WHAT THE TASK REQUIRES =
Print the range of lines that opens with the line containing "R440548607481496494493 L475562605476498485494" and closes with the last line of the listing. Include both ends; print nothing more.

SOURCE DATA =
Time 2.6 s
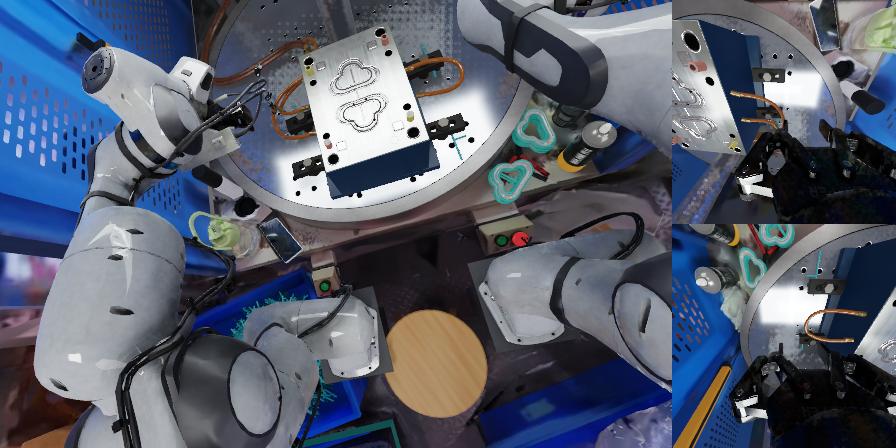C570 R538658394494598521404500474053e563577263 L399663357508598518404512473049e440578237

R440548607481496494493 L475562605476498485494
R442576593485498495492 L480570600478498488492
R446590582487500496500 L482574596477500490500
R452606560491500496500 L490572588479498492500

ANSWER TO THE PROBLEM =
R440548607481496494493 L475562605476498485494
R442576593485498495492 L480570600478498488492
R446590582487500496500 L482574596477500490500
R452606560491500496500 L490572588479498492500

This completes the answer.